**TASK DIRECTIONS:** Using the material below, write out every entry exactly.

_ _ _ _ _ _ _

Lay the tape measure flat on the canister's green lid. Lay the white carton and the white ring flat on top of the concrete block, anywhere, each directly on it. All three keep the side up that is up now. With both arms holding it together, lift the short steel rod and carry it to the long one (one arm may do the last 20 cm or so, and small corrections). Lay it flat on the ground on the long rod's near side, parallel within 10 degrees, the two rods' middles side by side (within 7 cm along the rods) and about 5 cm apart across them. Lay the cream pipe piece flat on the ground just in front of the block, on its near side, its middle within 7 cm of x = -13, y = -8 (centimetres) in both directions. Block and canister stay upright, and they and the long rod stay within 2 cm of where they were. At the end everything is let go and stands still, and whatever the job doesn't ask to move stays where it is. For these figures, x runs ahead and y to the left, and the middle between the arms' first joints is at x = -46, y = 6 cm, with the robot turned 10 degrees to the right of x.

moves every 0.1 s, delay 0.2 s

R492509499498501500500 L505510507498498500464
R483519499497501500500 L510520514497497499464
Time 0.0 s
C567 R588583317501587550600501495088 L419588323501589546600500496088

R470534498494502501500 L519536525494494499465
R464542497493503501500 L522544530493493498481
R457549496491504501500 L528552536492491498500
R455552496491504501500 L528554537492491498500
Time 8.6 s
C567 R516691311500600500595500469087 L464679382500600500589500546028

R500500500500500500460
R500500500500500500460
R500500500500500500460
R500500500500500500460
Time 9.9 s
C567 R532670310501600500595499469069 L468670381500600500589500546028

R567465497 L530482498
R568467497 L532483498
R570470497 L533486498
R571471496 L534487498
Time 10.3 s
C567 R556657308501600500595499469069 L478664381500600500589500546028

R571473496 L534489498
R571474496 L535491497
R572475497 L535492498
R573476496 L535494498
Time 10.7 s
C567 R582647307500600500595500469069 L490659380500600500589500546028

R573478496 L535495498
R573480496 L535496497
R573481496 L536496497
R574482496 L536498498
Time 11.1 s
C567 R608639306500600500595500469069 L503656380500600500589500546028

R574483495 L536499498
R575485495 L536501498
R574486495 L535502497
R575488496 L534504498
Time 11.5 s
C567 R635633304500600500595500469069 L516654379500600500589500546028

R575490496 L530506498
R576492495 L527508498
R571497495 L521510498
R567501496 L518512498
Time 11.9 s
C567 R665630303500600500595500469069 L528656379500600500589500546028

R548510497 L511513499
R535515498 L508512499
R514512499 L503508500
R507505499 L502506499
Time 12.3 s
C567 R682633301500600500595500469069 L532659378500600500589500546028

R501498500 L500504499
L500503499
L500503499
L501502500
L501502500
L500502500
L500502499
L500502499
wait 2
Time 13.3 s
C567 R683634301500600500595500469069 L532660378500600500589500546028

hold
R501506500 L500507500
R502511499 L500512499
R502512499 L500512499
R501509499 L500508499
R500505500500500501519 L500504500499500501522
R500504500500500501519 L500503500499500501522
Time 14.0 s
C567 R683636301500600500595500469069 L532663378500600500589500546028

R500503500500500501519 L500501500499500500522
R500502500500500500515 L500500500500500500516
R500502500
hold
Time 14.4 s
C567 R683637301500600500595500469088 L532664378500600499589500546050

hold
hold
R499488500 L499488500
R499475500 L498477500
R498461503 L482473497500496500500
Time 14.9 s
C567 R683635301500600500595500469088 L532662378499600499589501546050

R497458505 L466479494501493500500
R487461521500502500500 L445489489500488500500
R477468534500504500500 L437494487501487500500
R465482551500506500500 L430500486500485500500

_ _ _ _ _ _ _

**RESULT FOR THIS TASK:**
Lay the tape measure flat on the canister's green lid. Lay the white carton and the white ring flat on top of the concrete block, anywhere, each directly on it. All three keep the side up that is up now. With both arms holding it together, lift the short steel rod and carry it to the long one (one arm may do the last 20 cm or so, and small corrections). Lay it flat on the ground on the long rod's near side, parallel within 10 degrees, the two rods' middles side by side (within 7 cm along the rods) and about 5 cm apart across them. Lay the cream pipe piece flat on the ground just in front of the block, on its near side, its middle within 7 cm of x = -13, y = -8 (centimetres) in both directions. Block and canister stay upright, and they and the long rod stay within 2 cm of where they were. At the end everything is let go and stands still, and whatever the job doesn't ask to move stays where it is. For these figures, x runs ahead and y to the left, and the middle between the arms' first joints is at x = -46, y = 6 cm, with the robot turned 10 degrees to the right of x.

moves every 0.1 s, delay 0.2 s

R492509499498501500500 L505510507498498500464
R483519499497501500500 L510520514497497499464
Time 0.0 s
C567 R588583317501587550600501495088 L419588323501589546600500496088

R470534498494502501500 L519536525494494499465
R464542497493503501500 L522544530493493498481
R457549496491504501500 L528552536492491498500
R455552496491504501500 L528554537492491498500
Time 8.6 s
C567 R516691311500600500595500469087 L464679382500600500589500546028

R500500500500500500460
R500500500500500500460
R500500500500500500460
R500500500500500500460
Time 9.9 s
C567 R532670310501600500595499469069 L468670381500600500589500546028

R567465497 L530482498
R568467497 L532483498
R570470497 L533486498
R571471496 L534487498
Time 10.3 s
C567 R556657308501600500595499469069 L478664381500600500589500546028

R571473496 L534489498
R571474496 L535491497
R572475497 L535492498
R573476496 L535494498
Time 10.7 s
C567 R582647307500600500595500469069 L490659380500600500589500546028

R573478496 L535495498
R573480496 L535496497
R573481496 L536496497
R574482496 L536498498
Time 11.1 s
C567 R608639306500600500595500469069 L503656380500600500589500546028

R574483495 L536499498
R575485495 L536501498
R574486495 L535502497
R575488496 L534504498
Time 11.5 s
C567 R635633304500600500595500469069 L516654379500600500589500546028

R575490496 L530506498
R576492495 L527508498
R571497495 L521510498
R567501496 L518512498
Time 11.9 s
C567 R665630303500600500595500469069 L528656379500600500589500546028

R548510497 L511513499
R535515498 L508512499
R514512499 L503508500
R507505499 L502506499
Time 12.3 s
C567 R682633301500600500595500469069 L532659378500600500589500546028

R501498500 L500504499
L500503499
L500503499
L501502500
L501502500
L500502500
L500502499
L500502499
wait 2
Time 13.3 s
C567 R683634301500600500595500469069 L532660378500600500589500546028

hold
R501506500 L500507500
R502511499 L500512499
R502512499 L500512499
R501509499 L500508499
R500505500500500501519 L500504500499500501522
R500504500500500501519 L500503500499500501522
Time 14.0 s
C567 R683636301500600500595500469069 L532663378500600500589500546028

R500503500500500501519 L500501500499500500522
R500502500500500500515 L500500500500500500516
R500502500
hold
Time 14.4 s
C567 R683637301500600500595500469088 L532664378500600499589500546050

hold
hold
R499488500 L499488500
R499475500 L498477500
R498461503 L482473497500496500500
Time 14.9 s
C567 R683635301500600500595500469088 L532662378499600499589501546050

R497458505 L466479494501493500500
R487461521500502500500 L445489489500488500500
R477468534500504500500 L437494487501487500500
R465482551500506500500 L430500486500485500500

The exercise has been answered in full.